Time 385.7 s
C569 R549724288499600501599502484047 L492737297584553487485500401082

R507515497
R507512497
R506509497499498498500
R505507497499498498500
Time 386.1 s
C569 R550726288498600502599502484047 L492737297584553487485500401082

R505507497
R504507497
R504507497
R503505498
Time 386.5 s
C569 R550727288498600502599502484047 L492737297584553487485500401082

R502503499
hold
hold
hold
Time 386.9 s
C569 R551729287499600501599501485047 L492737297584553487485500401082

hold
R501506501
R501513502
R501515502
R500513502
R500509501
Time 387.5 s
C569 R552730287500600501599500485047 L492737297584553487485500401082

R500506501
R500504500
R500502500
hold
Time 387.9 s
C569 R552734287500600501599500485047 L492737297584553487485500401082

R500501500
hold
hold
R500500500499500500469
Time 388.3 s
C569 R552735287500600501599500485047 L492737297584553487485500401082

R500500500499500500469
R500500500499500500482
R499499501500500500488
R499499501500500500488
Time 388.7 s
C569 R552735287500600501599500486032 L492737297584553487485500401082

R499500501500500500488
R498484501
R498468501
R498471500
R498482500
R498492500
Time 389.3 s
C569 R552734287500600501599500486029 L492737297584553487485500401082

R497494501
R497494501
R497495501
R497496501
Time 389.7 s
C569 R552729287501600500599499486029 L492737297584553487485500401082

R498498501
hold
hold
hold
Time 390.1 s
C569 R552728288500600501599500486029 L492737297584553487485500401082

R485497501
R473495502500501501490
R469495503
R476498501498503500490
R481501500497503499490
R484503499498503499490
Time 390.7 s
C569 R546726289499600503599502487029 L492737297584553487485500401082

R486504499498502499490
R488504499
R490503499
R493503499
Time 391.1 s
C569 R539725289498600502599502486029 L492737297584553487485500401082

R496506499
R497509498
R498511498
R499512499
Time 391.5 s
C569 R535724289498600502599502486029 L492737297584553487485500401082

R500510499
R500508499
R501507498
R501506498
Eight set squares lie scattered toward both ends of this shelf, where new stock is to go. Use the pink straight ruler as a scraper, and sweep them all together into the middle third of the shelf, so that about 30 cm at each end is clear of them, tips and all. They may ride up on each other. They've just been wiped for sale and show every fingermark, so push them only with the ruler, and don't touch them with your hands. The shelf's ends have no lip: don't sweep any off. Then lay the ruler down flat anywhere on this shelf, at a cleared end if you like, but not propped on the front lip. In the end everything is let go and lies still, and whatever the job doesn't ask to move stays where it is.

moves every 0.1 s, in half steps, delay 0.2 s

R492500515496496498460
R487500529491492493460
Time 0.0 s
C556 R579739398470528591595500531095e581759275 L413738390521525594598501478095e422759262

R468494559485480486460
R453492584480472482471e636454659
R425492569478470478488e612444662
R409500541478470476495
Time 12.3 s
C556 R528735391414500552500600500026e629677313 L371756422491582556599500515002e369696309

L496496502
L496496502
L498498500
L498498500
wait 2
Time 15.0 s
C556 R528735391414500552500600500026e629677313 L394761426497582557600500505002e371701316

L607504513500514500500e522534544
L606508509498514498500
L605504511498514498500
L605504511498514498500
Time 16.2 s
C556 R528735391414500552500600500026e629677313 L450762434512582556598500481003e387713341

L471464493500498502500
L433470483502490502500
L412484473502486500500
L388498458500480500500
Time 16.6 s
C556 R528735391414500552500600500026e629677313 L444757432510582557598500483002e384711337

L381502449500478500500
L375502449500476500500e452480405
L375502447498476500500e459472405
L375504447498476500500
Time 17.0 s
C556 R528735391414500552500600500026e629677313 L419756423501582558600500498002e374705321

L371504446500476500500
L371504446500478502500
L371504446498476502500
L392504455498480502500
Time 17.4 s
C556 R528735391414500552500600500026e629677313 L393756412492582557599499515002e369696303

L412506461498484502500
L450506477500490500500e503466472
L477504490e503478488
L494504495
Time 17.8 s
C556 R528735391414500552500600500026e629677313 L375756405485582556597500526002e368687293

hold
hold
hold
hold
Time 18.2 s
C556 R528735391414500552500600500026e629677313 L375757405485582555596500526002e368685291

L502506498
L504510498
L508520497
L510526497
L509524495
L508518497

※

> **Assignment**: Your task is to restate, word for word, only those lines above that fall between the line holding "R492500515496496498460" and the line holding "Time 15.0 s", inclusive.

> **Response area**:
R492500515496496498460
R487500529491492493460
Time 0.0 s
C556 R579739398470528591595500531095e581759275 L413738390521525594598501478095e422759262

R468494559485480486460
R453492584480472482471e636454659
R425492569478470478488e612444662
R409500541478470476495
Time 12.3 s
C556 R528735391414500552500600500026e629677313 L371756422491582556599500515002e369696309

L496496502
L496496502
L498498500
L498498500
wait 2
Time 15.0 s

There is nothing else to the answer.